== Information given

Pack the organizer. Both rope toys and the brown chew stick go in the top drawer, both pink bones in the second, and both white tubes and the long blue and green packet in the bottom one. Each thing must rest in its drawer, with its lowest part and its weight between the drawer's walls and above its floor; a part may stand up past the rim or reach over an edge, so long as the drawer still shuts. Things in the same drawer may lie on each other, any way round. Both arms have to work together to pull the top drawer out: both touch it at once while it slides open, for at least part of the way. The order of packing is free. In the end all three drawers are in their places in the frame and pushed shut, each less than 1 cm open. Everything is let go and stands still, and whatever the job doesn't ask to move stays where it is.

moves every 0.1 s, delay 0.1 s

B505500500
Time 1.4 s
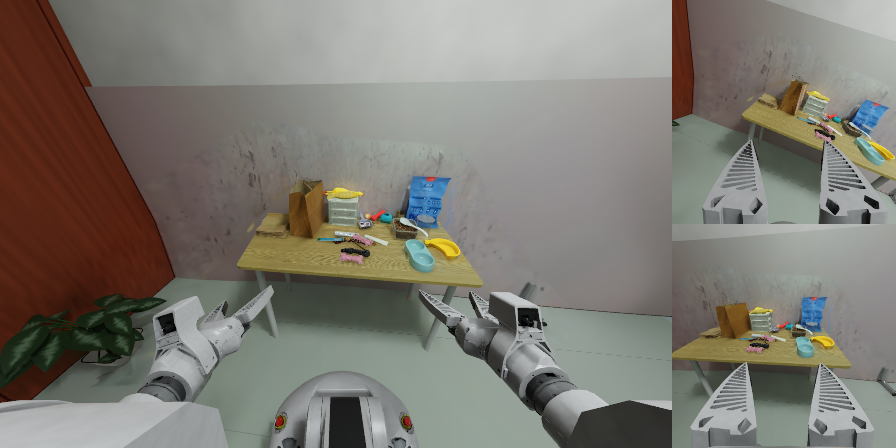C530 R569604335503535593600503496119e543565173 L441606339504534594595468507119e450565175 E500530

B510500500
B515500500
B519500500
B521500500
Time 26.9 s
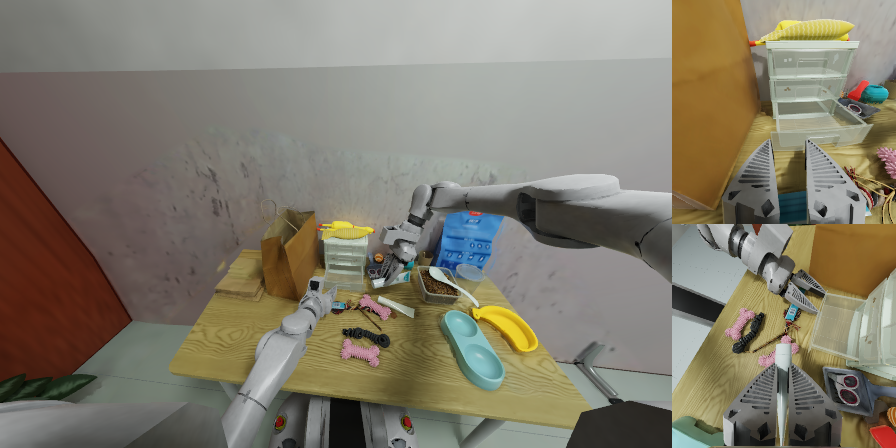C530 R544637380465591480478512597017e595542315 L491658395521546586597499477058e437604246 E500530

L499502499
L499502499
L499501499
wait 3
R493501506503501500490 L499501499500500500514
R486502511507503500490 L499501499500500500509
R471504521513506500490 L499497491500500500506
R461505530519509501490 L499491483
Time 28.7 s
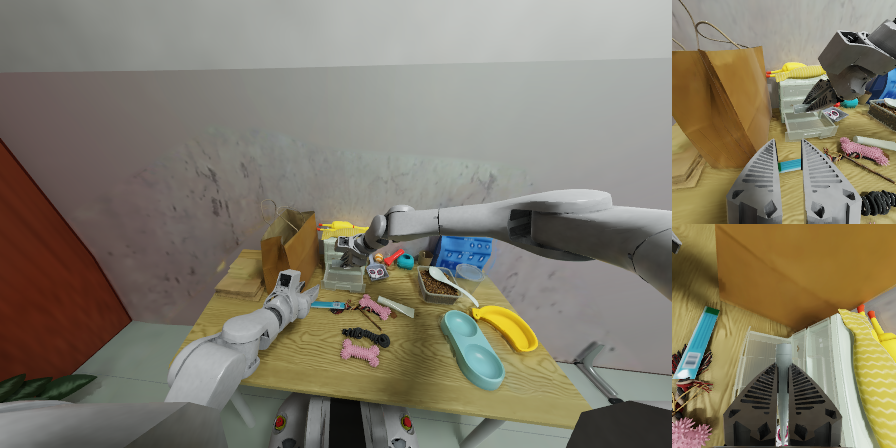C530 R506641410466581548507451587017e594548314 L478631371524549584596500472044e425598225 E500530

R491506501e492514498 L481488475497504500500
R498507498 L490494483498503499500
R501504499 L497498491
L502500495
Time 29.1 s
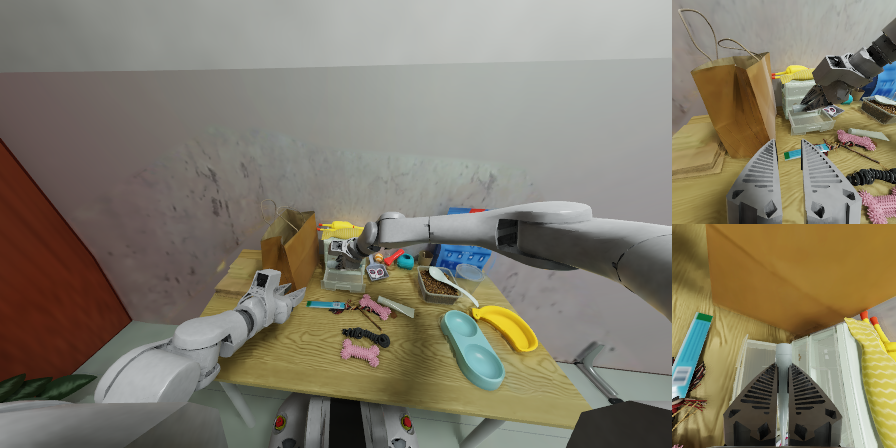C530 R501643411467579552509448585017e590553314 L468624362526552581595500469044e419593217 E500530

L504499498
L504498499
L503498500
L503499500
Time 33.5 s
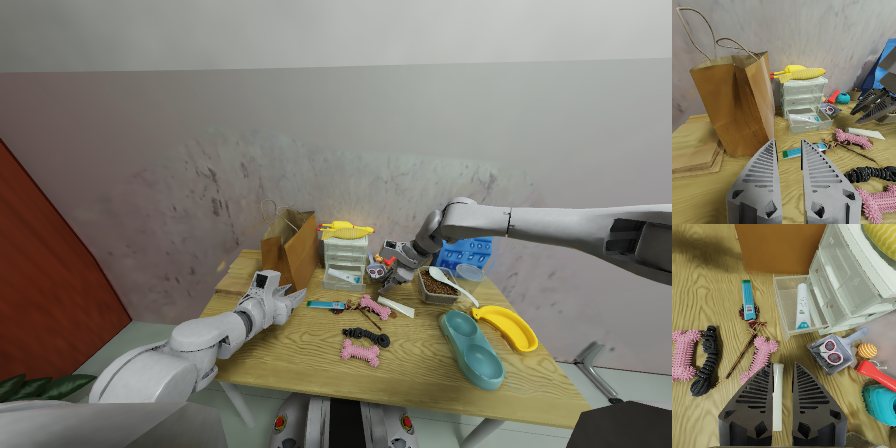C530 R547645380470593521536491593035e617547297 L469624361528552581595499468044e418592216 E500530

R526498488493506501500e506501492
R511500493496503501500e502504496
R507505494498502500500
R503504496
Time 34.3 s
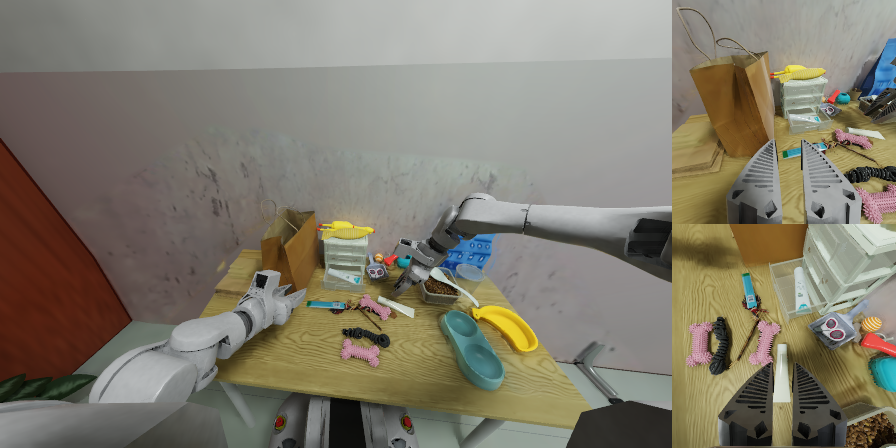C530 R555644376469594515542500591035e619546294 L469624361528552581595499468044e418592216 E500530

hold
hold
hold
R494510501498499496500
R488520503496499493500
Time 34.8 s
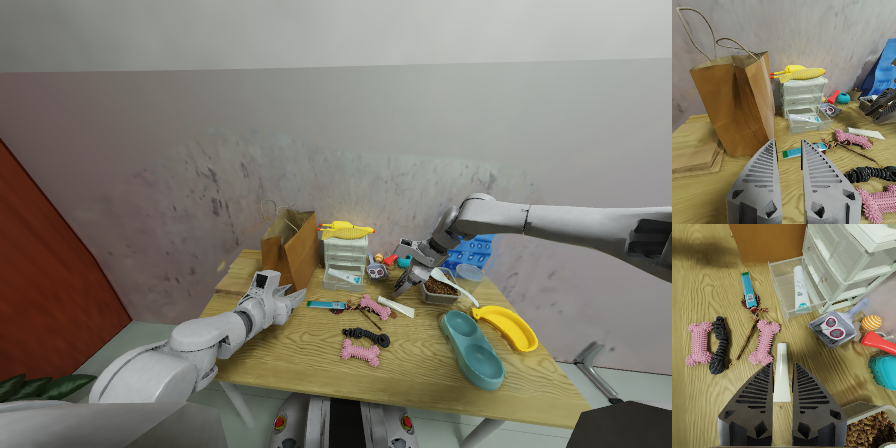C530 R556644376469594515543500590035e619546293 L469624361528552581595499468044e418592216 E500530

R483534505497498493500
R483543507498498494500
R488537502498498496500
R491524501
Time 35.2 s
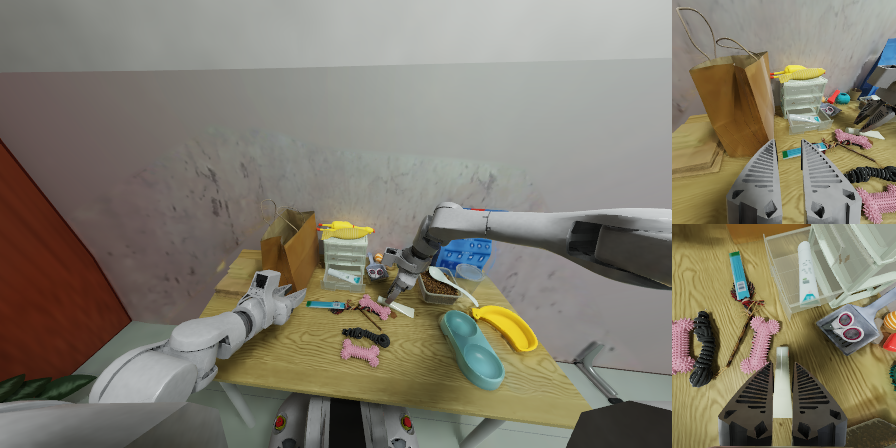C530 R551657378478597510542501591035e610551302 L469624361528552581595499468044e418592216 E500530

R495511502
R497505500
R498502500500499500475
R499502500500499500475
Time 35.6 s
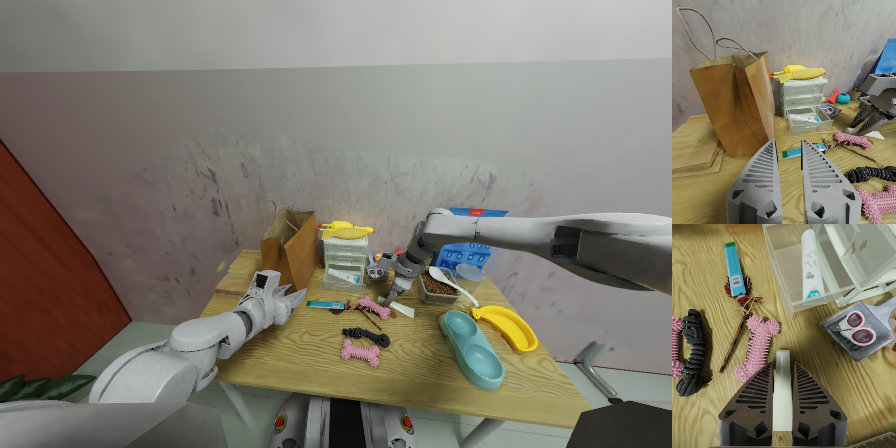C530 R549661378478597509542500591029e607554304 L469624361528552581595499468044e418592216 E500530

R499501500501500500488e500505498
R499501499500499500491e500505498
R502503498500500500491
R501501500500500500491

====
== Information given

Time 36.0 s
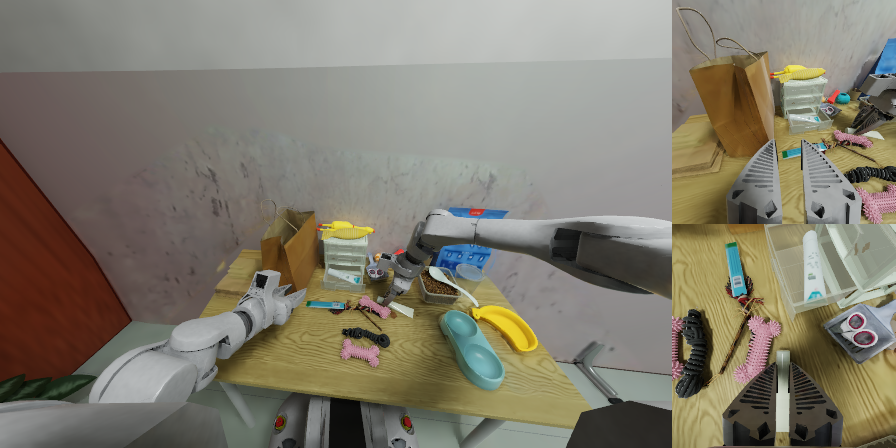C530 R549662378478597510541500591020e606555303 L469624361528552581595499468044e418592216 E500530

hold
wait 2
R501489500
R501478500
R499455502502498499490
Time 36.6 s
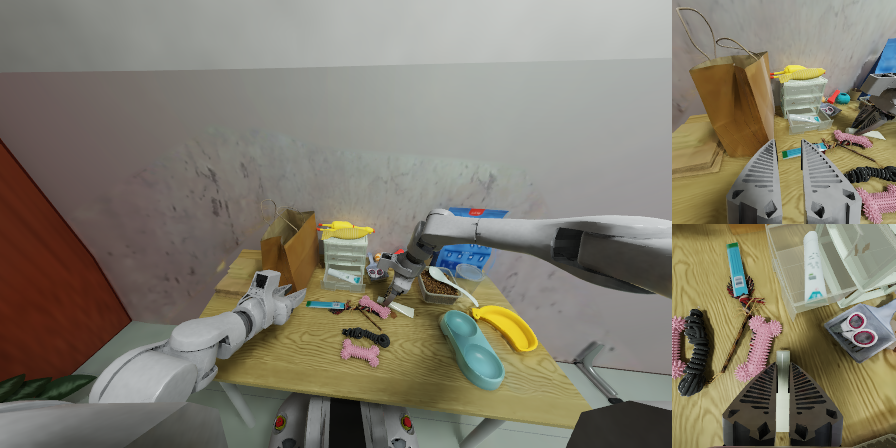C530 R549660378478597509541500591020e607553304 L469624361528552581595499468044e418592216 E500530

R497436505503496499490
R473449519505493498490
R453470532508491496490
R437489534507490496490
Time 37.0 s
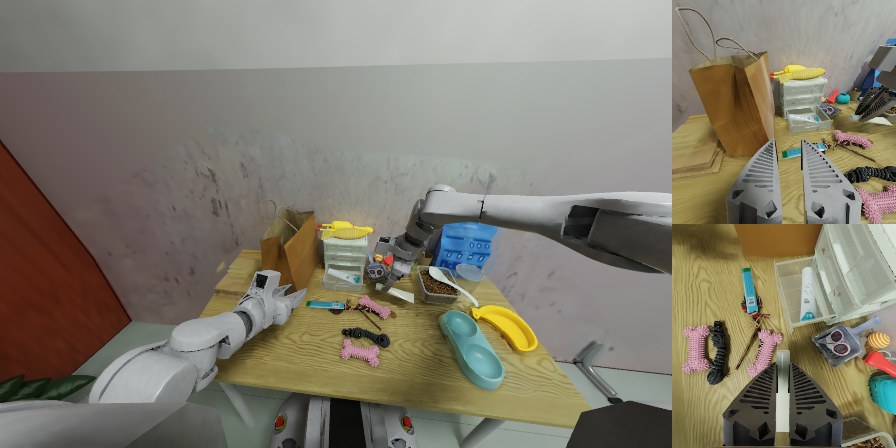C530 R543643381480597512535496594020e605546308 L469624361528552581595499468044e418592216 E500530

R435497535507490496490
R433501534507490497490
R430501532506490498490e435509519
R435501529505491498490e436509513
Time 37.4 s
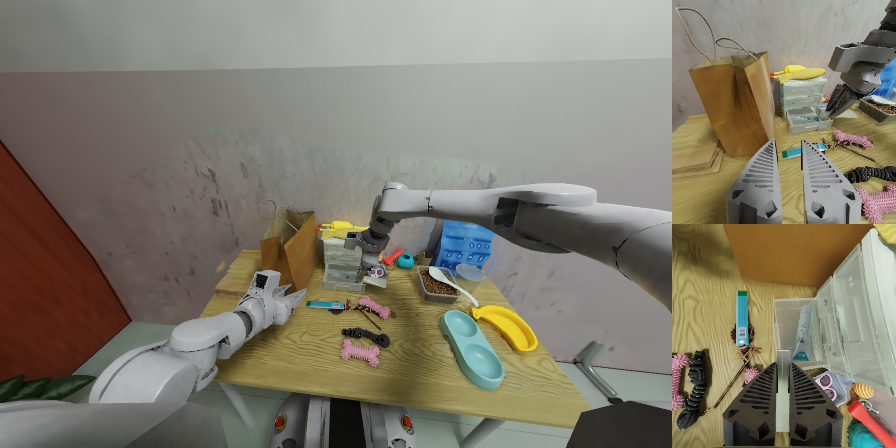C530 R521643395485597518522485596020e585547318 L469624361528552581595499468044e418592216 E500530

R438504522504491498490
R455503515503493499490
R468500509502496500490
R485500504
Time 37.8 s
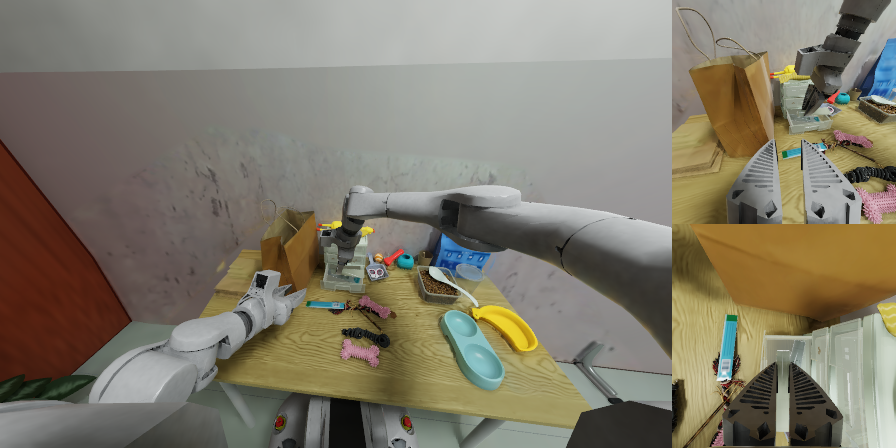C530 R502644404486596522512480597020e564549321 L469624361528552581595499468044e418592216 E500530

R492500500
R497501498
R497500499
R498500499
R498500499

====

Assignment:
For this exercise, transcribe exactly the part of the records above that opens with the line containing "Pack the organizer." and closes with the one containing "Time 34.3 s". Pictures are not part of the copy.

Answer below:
Pack the organizer. Both rope toys and the brown chew stick go in the top drawer, both pink bones in the second, and both white tubes and the long blue and green packet in the bottom one. Each thing must rest in its drawer, with its lowest part and its weight between the drawer's walls and above its floor; a part may stand up past the rim or reach over an edge, so long as the drawer still shuts. Things in the same drawer may lie on each other, any way round. Both arms have to work together to pull the top drawer out: both touch it at once while it slides open, for at least part of the way. The order of packing is free. In the end all three drawers are in their places in the frame and pushed shut, each less than 1 cm open. Everything is let go and stands still, and whatever the job doesn't ask to move stays where it is.

moves every 0.1 s, delay 0.1 s

B505500500
Time 1.4 s
C530 R569604335503535593600503496119e543565173 L441606339504534594595468507119e450565175 E500530

B510500500
B515500500
B519500500
B521500500
Time 26.9 s
C530 R544637380465591480478512597017e595542315 L491658395521546586597499477058e437604246 E500530

L499502499
L499502499
L499501499
wait 3
R493501506503501500490 L499501499500500500514
R486502511507503500490 L499501499500500500509
R471504521513506500490 L499497491500500500506
R461505530519509501490 L499491483
Time 28.7 s
C530 R506641410466581548507451587017e594548314 L478631371524549584596500472044e425598225 E500530

R491506501e492514498 L481488475497504500500
R498507498 L490494483498503499500
R501504499 L497498491
L502500495
Time 29.1 s
C530 R501643411467579552509448585017e590553314 L468624362526552581595500469044e419593217 E500530

L504499498
L504498499
L503498500
L503499500
Time 33.5 s
C530 R547645380470593521536491593035e617547297 L469624361528552581595499468044e418592216 E500530

R526498488493506501500e506501492
R511500493496503501500e502504496
R507505494498502500500
R503504496
Time 34.3 s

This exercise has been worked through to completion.